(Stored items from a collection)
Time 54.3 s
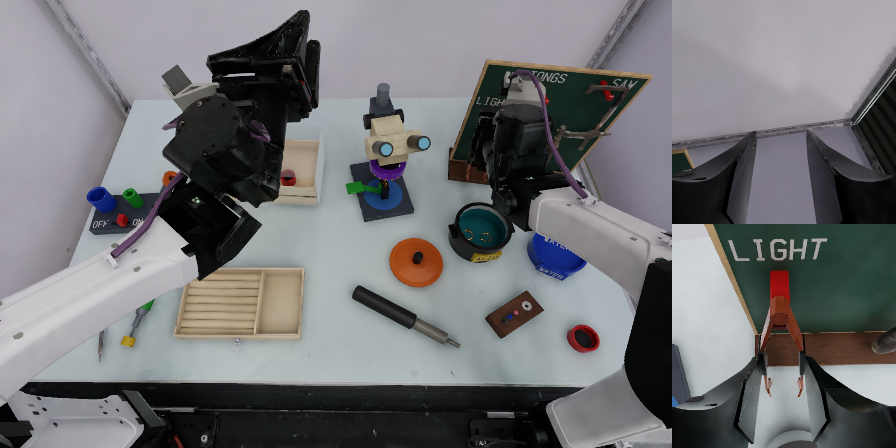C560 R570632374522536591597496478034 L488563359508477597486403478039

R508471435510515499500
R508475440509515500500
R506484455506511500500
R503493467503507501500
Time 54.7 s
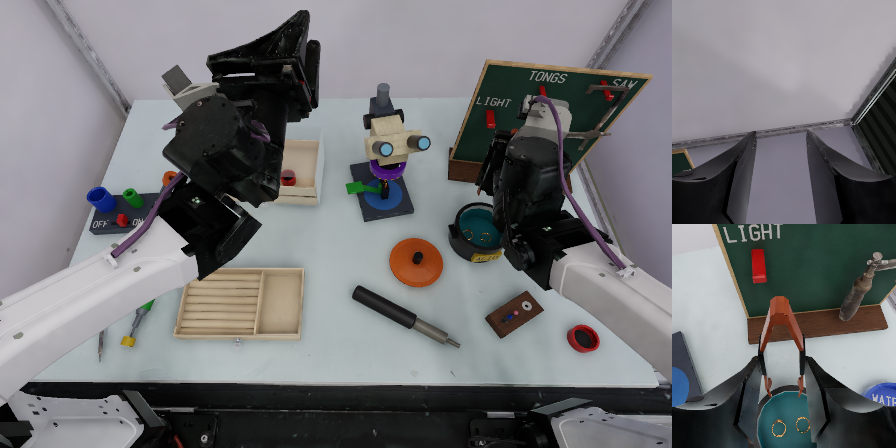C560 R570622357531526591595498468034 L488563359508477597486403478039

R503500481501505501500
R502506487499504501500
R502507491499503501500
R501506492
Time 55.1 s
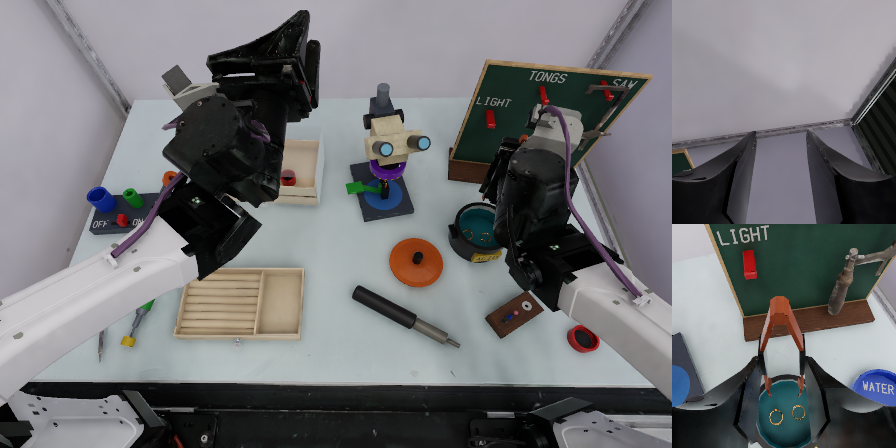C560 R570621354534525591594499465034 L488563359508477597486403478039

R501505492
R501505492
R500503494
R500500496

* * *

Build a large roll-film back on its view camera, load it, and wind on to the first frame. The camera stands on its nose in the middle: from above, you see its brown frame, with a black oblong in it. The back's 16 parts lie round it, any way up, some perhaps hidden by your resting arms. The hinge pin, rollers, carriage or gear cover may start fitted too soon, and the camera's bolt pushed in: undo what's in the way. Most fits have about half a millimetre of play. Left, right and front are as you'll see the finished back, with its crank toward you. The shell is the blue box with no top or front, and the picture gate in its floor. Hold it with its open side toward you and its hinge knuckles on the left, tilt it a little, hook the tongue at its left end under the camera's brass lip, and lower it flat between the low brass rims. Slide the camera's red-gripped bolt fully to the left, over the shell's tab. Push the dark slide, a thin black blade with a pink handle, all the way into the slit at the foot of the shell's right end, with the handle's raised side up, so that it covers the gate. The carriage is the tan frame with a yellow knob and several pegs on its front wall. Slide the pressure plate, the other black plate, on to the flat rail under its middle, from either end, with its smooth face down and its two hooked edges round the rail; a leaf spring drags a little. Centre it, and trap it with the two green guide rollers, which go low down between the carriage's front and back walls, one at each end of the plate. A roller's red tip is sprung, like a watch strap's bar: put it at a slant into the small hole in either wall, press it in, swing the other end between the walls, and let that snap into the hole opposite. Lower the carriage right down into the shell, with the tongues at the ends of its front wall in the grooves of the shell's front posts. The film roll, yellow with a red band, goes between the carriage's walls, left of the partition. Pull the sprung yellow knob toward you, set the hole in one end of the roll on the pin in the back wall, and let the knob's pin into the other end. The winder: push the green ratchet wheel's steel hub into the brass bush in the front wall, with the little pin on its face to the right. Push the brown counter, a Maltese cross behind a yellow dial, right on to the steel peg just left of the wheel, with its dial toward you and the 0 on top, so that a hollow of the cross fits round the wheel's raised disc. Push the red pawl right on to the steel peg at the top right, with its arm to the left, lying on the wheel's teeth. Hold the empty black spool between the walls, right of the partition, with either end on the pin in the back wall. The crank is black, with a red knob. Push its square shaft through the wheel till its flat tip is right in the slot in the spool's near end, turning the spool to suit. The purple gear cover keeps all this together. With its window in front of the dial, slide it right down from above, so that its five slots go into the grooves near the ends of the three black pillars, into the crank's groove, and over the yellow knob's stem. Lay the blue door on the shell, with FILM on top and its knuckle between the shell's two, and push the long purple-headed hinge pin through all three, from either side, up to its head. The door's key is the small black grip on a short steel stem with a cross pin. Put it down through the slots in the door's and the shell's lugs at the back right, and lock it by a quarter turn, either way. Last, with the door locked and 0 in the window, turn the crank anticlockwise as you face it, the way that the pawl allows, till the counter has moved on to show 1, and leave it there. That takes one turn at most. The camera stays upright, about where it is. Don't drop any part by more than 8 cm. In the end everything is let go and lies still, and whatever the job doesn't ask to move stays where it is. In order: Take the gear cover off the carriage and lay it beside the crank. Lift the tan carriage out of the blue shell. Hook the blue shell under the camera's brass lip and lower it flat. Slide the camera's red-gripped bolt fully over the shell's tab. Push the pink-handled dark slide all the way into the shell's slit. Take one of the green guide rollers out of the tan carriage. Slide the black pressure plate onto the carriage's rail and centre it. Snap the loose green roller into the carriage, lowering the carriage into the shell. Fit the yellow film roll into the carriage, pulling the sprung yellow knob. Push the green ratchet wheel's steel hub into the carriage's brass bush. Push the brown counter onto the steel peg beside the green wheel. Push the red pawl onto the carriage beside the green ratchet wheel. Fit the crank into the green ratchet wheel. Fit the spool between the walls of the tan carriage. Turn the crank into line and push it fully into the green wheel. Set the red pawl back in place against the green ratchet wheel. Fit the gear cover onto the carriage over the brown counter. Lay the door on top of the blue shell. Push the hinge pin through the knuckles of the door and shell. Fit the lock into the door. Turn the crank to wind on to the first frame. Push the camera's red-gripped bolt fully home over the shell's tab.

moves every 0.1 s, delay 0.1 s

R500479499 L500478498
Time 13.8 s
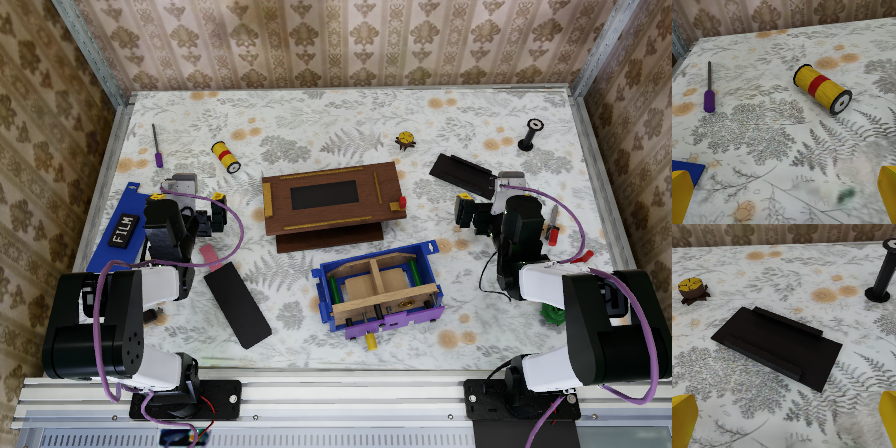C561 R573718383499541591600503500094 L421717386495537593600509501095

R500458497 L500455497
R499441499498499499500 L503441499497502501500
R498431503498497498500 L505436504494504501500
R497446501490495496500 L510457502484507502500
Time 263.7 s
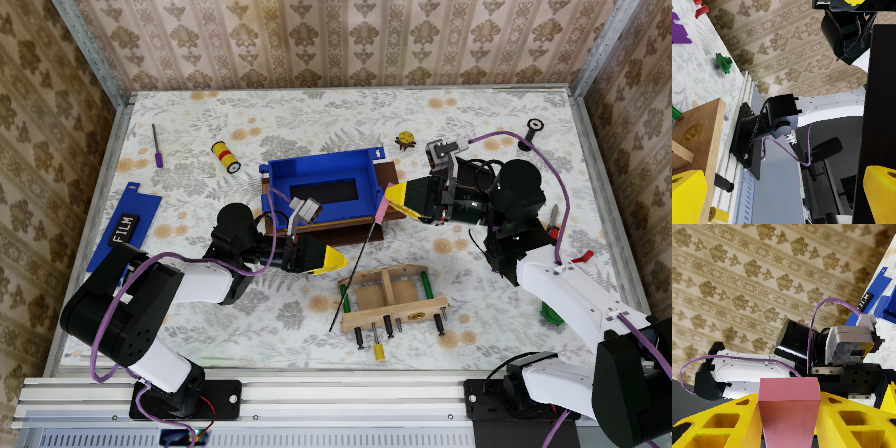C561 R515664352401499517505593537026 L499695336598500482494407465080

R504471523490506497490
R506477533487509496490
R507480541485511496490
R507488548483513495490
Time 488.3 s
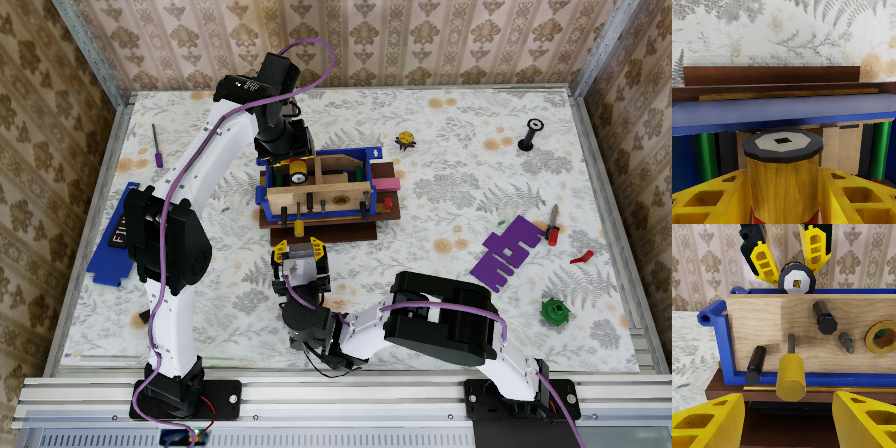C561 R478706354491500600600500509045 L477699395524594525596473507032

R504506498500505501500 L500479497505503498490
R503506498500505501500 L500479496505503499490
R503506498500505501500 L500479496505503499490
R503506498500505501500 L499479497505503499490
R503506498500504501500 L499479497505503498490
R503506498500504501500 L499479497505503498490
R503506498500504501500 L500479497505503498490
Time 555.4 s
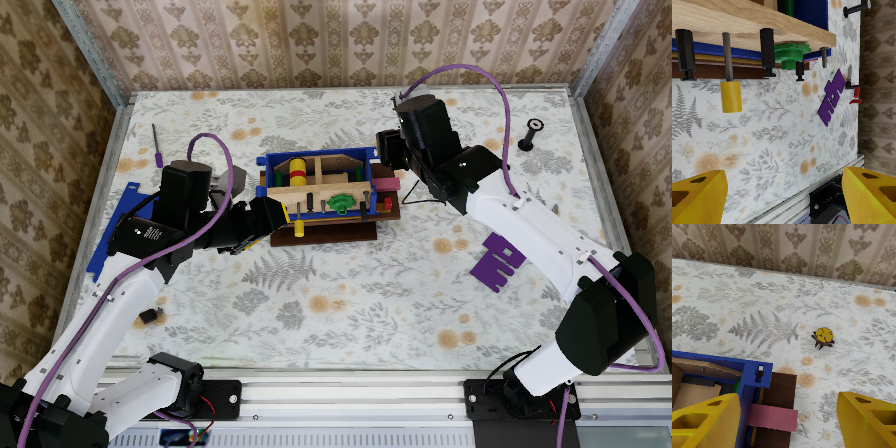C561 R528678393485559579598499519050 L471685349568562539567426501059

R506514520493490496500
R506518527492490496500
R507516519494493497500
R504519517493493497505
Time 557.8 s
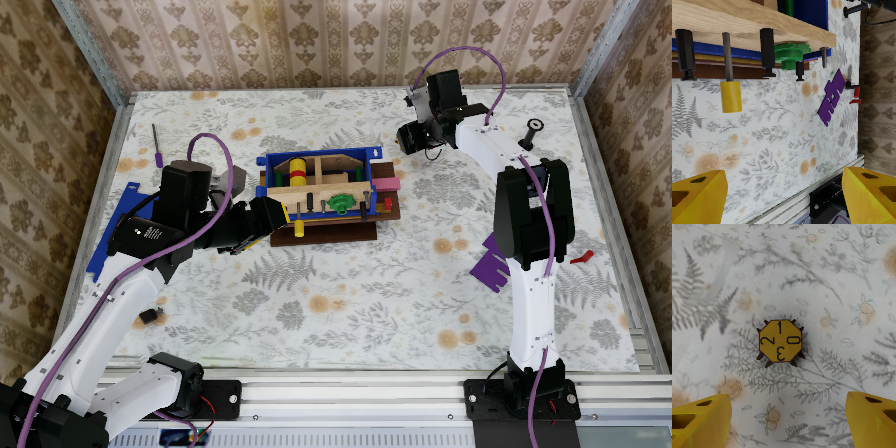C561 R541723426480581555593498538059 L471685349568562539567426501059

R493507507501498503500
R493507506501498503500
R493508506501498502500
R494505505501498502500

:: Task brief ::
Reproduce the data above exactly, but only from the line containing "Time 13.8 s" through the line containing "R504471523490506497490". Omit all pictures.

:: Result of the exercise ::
Time 13.8 s
C561 R573718383499541591600503500094 L421717386495537593600509501095

R500458497 L500455497
R499441499498499499500 L503441499497502501500
R498431503498497498500 L505436504494504501500
R497446501490495496500 L510457502484507502500
Time 263.7 s
C561 R515664352401499517505593537026 L499695336598500482494407465080

R504471523490506497490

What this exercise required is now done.